ASK THE AGENT

I am considering buying an off-plan property. How do I determine its potential versus buying an established property with a history of returns?

The fundamentals still apply. Make sure that an off-plan purchase is consistent with your property portfolio strategy. Location is critical and cannot be underestimated. The asset type is also important. Be smart about the “product” that you buy. Look for certain property types in locations which you believe will be keenly sought in the future. You need to do some careful financial analysis which will enable you to determine the value of the discount that you anticipate receiving by buying off-plan. Check easy payment plans which can ensure you limit your capital exposure before completion. You also need to be conversant with financial concepts such as NPV (Net Present Value) and IRR (internal Rate of Return) to guide you when you make your decision.

 

I am thinking of adding property to my other investments, but have no prior experience. What advice can you give?

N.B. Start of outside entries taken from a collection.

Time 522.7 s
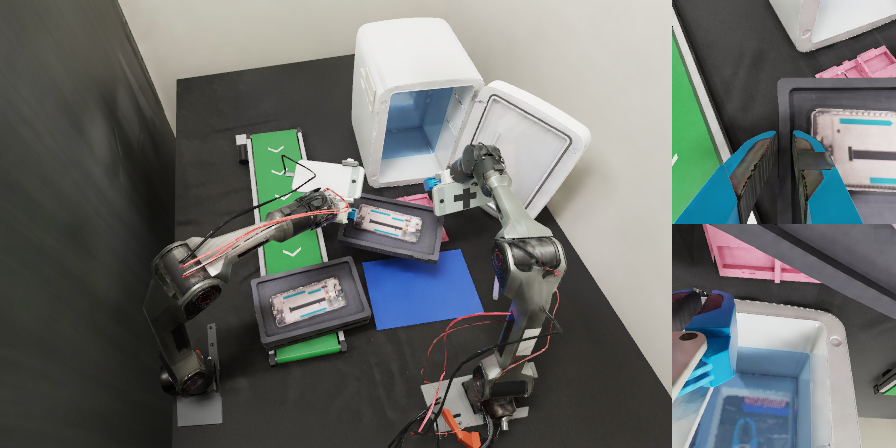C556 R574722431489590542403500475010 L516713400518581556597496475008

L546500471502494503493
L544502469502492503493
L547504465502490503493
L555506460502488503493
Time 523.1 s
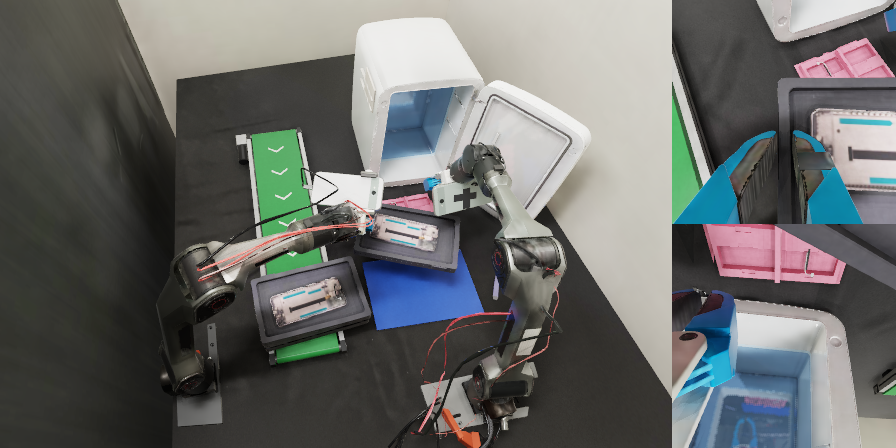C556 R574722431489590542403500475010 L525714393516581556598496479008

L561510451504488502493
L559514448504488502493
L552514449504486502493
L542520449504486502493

Investing in property is all about recognizing and capitalizing on opportunities that are consistent and supportive to your overall wealth accumulation objectives. You must have some knowledge about the investment you are getting. You may not be an expert, but you need to be able to communicate knowledgeably with the experts. You must have a clear understanding of what you are trying to achieve and what role your property portfolio will play within a larger diversified portfolio. What is your source of finance and where do the greatest risks lie in the event of an economic downturn? How liquid might you need to be? All these questions need to be addressed. Finally, you need to be able to identify, engage and work with a professional in the industry. Selection of the right agency is a skill in itself and it’s up to you to choose wisely.

 

I know that the market has slowed but is the slowdown being experienced across the board, or do some areas still look promising?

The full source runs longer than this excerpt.